Quando pensiamo agli alieni ci vengono in mente flotte di astronavi che viaggiano tra le stelle, omini verdi dall’aspetto inquietante, oppure rapimenti assurdi con fasci di luce. C’è chi invece crede che il silenzio del cosmo sia il segno che siamo soli nell’universo. Secondo un recente studio della NASA, invece, la verità è diversa e potrebbe essere molto più semplice e disarmante. E il motivo per il quale non abbiamo ancora avuto un contatto con gli alieni è perfettamente spiegabile.
- Perché non abbiamo ancora avuto un contatto con gli alieni? Il principio della “monotonia radicale”
- Il silenzio cosmico e le distanze impossibili: tutte le visioni a riguardo
Perché non abbiamo ancora avuto un contatto con gli alieni?
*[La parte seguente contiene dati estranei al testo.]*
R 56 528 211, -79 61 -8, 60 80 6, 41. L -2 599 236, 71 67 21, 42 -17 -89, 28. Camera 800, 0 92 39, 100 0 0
Il principio della “monotonia radicale”
Andiamo con ordine e partiamo dal principio in questione: forse non abbiamo ancora incontrato gli alieni perché non sono poi così diversi da noi, né tanto più avanti tecnologicamente.
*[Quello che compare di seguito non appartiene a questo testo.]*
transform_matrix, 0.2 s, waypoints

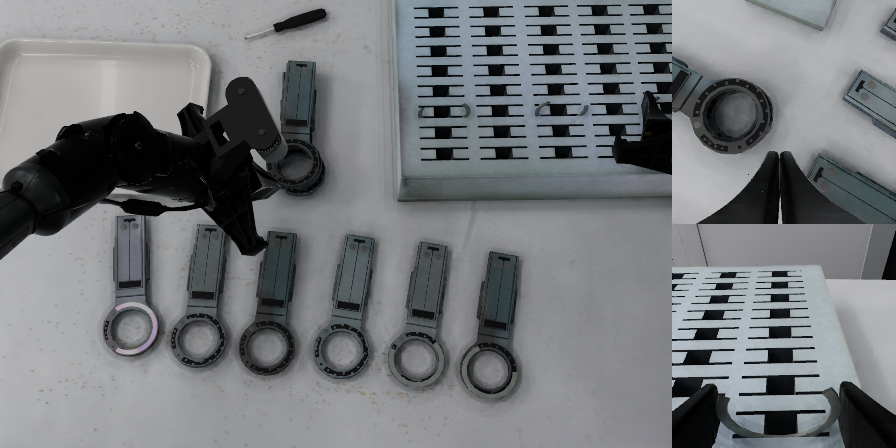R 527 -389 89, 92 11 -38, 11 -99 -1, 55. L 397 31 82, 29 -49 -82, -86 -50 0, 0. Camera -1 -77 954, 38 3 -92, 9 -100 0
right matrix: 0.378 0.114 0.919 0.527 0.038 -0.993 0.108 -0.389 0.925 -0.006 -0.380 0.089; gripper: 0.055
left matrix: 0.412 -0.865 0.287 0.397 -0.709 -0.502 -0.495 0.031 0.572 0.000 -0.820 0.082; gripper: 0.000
L’astrofisico Robin H.D. Corbet, del Goddard Space Flight Center della NASA, ha proposto un’ipotesi che ribalta il Paradosso di Fermi: dove sono tutti?
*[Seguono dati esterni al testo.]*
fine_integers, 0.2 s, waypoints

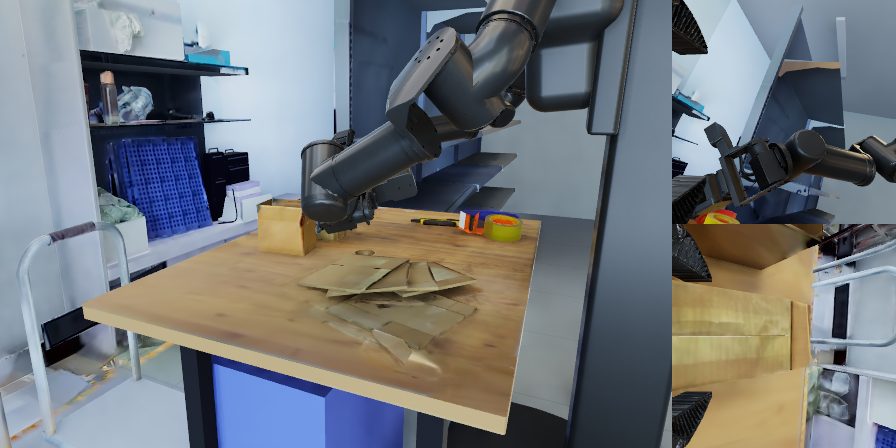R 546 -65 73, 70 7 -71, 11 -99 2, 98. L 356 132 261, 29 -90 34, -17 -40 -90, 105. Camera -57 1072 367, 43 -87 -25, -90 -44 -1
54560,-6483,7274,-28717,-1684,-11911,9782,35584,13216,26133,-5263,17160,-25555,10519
Forse non ci siamo ancora incontrati perché gli alieni non sono affatto civiltà super evolute, ma società simili alla nostra, solo leggermente più avanzate, e pertanto non disporrebbero neppure loro di tutta la tecnologia necessaria per raggiungerci.
La sua teoria, chiamata principio della monotonia radicale, suggerisce che le civiltà intelligenti della galassia abbiano raggiunto livelli tecnologici comparabili e non dispongano di astronavi iperveloci, megastrutture come le sfere di Dyson o tecnologie basate su leggi ancora sconosciute dalla fisica terrestre. In pratica, gli alieni non sarebbero né divinità cosmiche né fantasmi inafferrabili: solo esseri tecnologicamente “normali”, magari addirittura annoiati dall’esplorazione spaziale.
Il silenzio cosmico e le distanze impossibili: tutte le visioni a riguardo
Non tutti, però, sembrano concordare con questa visione. Secondo Claudio Grimaldi dell’EPFL, il problema è più pratico che filosofico: la Terra potrebbe trovarsi in una sorta di “spugna cosmica”, dove i segnali elettromagnetici viaggiano in spazi vuoti enormi e difficili da attraversare. In appena sessant’anni di ricerca radio, forse non abbiamo ancora ascoltato a sufficienza.
I suoi calcoli stimano che potrebbero volerci da sessanta a duemila anni prima di captare una vera tecnofirma aliena. Altri studi indicano che – per esempio – l’esistenza di circa 36 civiltà intelligenti nella Via Lattea, distanti in media 17mila anni luce l’una dall’altra creerebbe già di per sé un abisso che rende improbabile ogni contatto diretto, almeno con le nostre attuali tecnologie.
E così, mentre in molti pensano che il nostro sistema solare sia troppo “noioso” per attirare visitatori, altri credono che la Terra venga protetta come un raro ecosistema. In ogni caso, fino a prova contraria, restiamo soli in un universo silenzioso ma pieno di possibilità.
Dunque, la verità potrebbe non risiedere in quello che l’immaginario collettivo e la cultura pop con tanto di contaminazione cinematografiche ci hanno proposto per anni. Le astronavi ipertecnologiche e i complotti interstellari possono essere in gran parte frutto della nostra fantasia, ma in una disarmante normalità. Forse, stando a quello che ci suggerisce Corbet, stiamo andando alla ricerca un salto quantico di civiltà, quando dovremmo aspettarci una popolazione aliena che naviga invece sulle stesse difficoltà tecnologiche e le stesse immense distanze che affliggono noi.